Surabaya – Generasi penerus bangsa rupanya telah menjadi perhatian lebih. Terutama pada generasi muda yang mengalami masalah pendidikan. Hal itu yang menjadi perhatian secara khusus dari Komisi D yang membidangi masalah Kesejahteraan Rakyat (Kesra) Dewan Perwakilan Rakyat Daerah (DPRD) Kota Surabaya.

Reni Astuti anggota Komisi D DPRD Kota Surabaya meminta kepada Pemerintah Kota (Pemkot) Surabaya untuk menggunakan Peraturan Daerah (Perda) nomer 02 tahun 2012 tentang Penyelenggaraan Kesejahteraan Sosial.

Perda tersebut untuk mengatasi anak putus sekolah, terutama pada jenjang pendidikan Sekolah Menengah Atas dan Kejujuran (SMA/K) di Kota Surabaya.

Bila mengacu pada implementasi Undang-Undang (UU) nomer 23 tahun 2014 tentang Pemerintah Daerah (Polda).

Itu yang membuat Pemkot Surabaya tidak bisa lagi memberikan layanan pendidikan gratis.

Berbeda pada Sekolah Dasar (SD) dan Sekolah Menengah Pertama (SMP) yang diperbolehkan menggunakan mendapat pendidikan gratis.

“Dan, salah satu problemnya adalah kemiskinan,” terangnya.

Masih kata Reni, Perda tersebut telah menjadi acuan dikeluarkannnya Peraturan Wali Kota (Perwali) untuk memberikan beasiswa mahasiswa yang tidak mampu.

Padahal, masalah kemahasiswaan merupakan kewenangan Pendidikan Tinggi (PT), sedangkan SMA/K berada di Provinsi.

“Yang kita bantu bukan operasional sekolah, tapi warga di usia sekolah,” tuturnya.

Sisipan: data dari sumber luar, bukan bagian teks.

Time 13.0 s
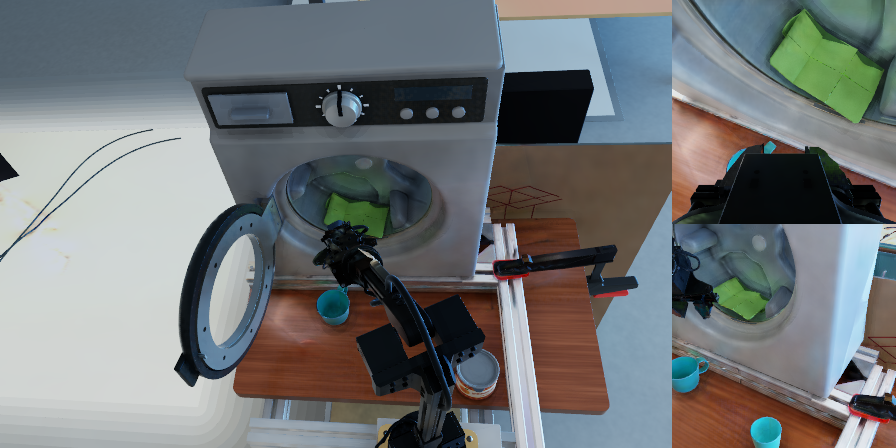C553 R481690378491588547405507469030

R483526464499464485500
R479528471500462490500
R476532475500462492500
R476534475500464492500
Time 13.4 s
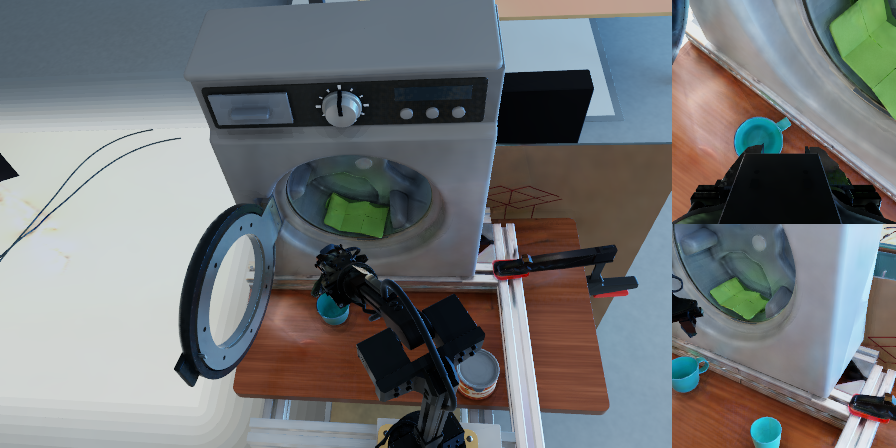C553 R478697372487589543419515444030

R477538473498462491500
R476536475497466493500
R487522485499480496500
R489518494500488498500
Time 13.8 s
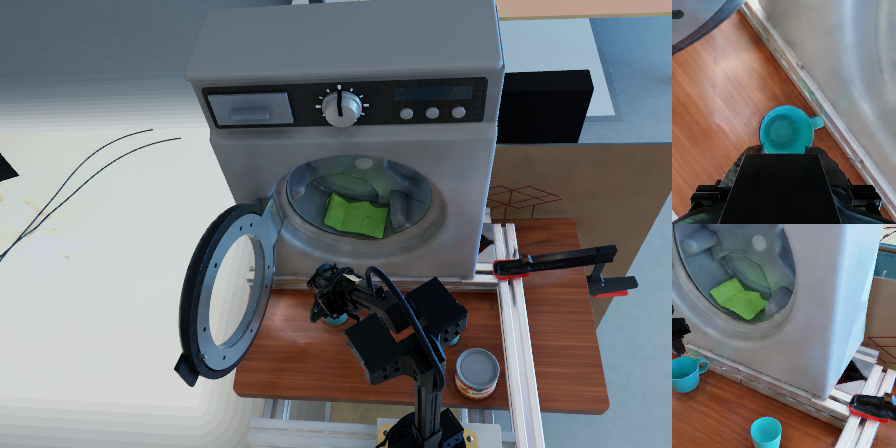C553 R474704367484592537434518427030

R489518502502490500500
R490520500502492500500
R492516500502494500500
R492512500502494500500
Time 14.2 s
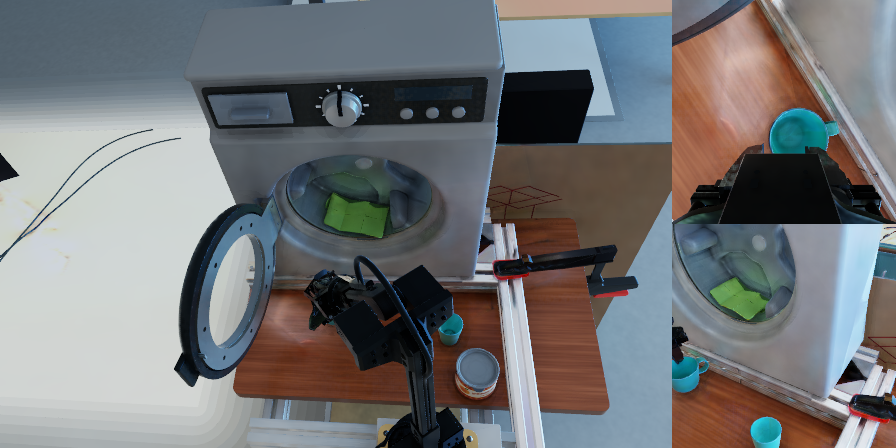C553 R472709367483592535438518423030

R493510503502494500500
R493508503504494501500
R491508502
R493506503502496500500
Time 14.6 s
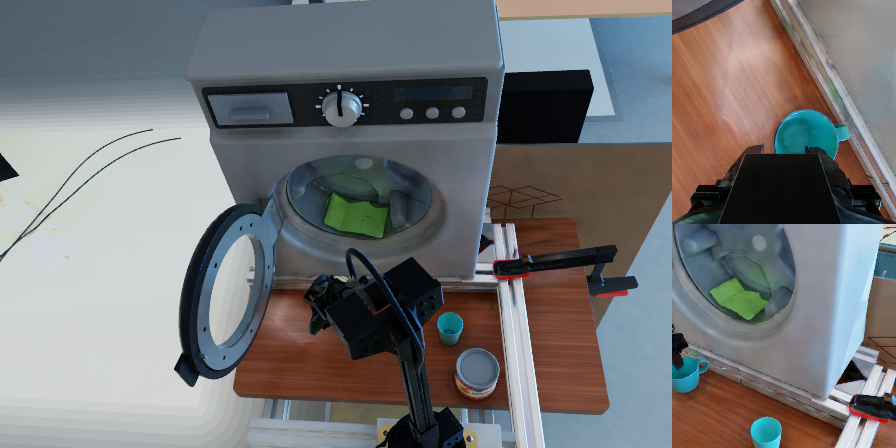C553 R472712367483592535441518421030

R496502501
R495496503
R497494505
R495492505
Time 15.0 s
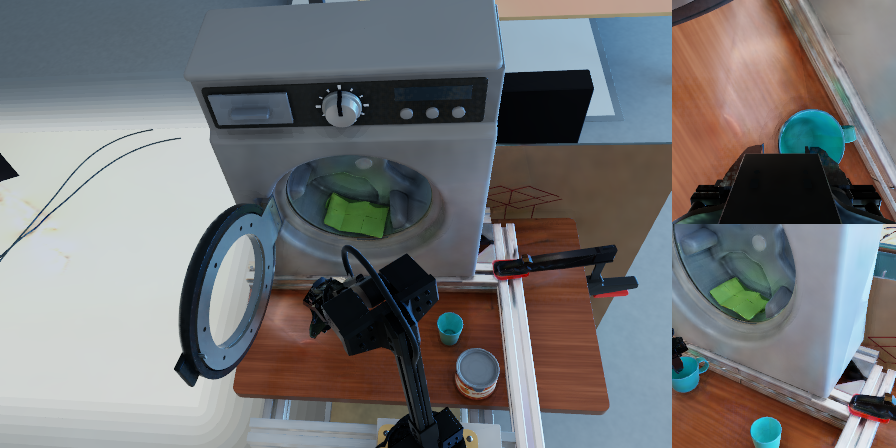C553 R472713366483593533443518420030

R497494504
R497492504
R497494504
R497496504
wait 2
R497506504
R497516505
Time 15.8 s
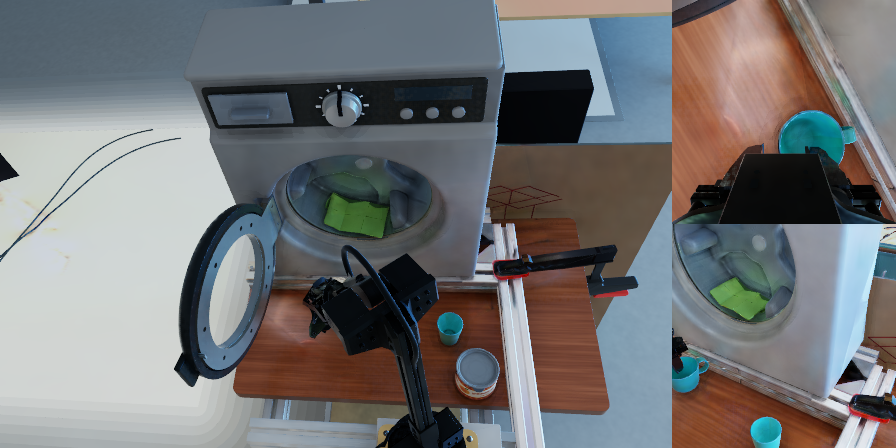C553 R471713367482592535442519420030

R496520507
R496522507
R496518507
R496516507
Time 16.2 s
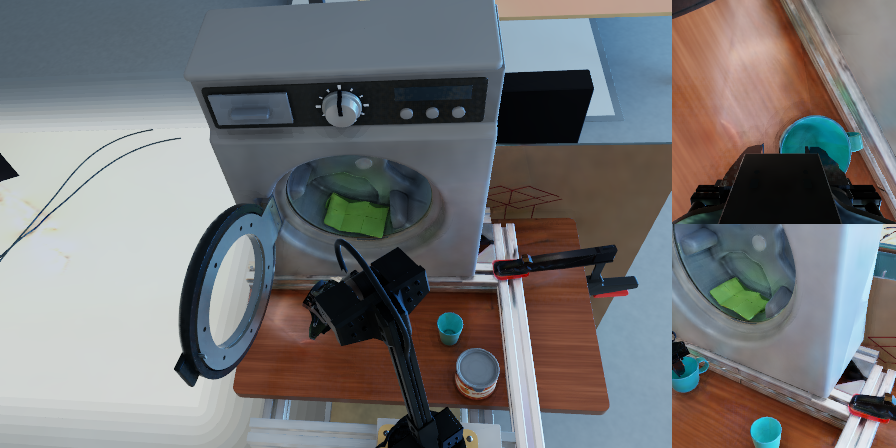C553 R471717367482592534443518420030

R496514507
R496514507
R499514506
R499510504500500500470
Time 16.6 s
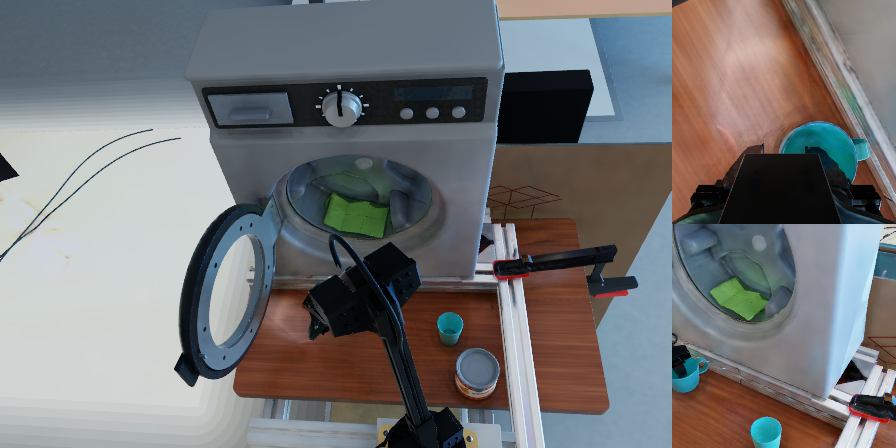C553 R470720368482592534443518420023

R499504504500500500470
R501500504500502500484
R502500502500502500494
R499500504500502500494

Reni menambahkan, Peraturan Presiden (Perpres) nomer 15 tahun 2010 tentang Percepatan Penanggulangan Kemiskinan yang merupakan salah satu strategi untuk mengurangi beban pengeluaran warga miskin.

Semestinya bisa menjadi pedoman untuk mengatasi anak putus sekolah.

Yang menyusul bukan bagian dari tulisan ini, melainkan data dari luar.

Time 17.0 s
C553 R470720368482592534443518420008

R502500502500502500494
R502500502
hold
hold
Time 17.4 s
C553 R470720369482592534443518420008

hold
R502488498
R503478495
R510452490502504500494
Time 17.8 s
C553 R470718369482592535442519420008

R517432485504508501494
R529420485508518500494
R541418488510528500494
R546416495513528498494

“Semestinya jika mahasiswa miskin bisa diberikan beasiswa, siswa miskin juga bisa,”tuturnya.

“Hanya komunikasinya saja antara Pemkot dengan Provinsi,” terangnya.

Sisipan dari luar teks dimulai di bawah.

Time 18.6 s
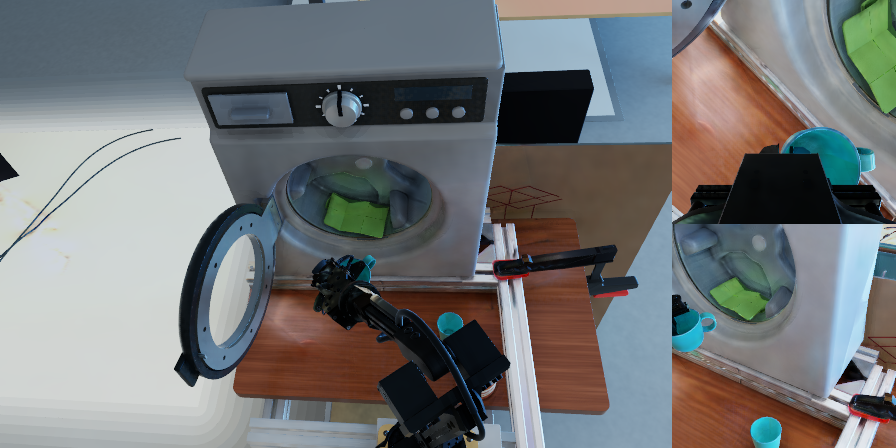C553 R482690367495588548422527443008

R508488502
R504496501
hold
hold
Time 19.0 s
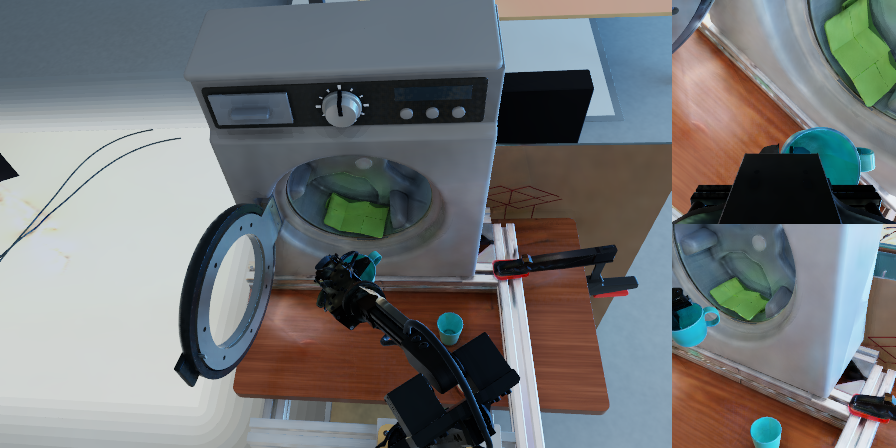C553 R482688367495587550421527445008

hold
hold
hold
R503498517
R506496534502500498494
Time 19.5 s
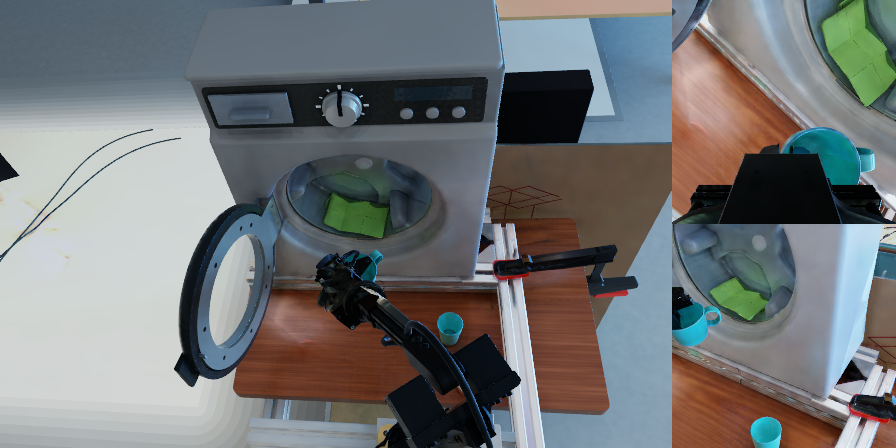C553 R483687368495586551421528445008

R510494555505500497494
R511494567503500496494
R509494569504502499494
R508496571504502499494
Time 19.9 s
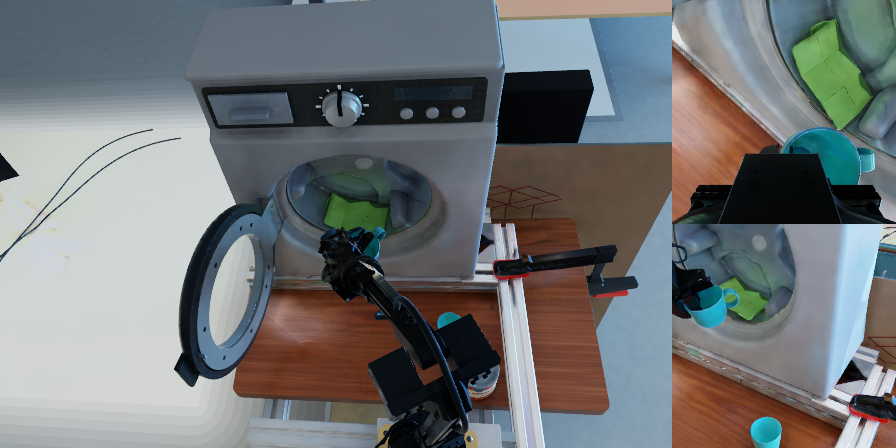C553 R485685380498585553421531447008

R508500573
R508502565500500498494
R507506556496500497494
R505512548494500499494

Reny menyebutkan, jumlah siswa miskin pada jenjang SMA/K di Surabaya berdasar data dari Pemkota Surabaya mencapai 11 ribu.

Setelah diverifikasi oleh Dinas Pendidikan Jawa Timur (Dindik Jatim).

Sebagian siswa ada yang dibebaskan, diberi keringanan dan ada yang tidak perlu bantuan.

“Tapi kita lihat di lapangan, masih banyak SMA/SMK yang belum dapat jaminan bebas biaya,” ungkapnya.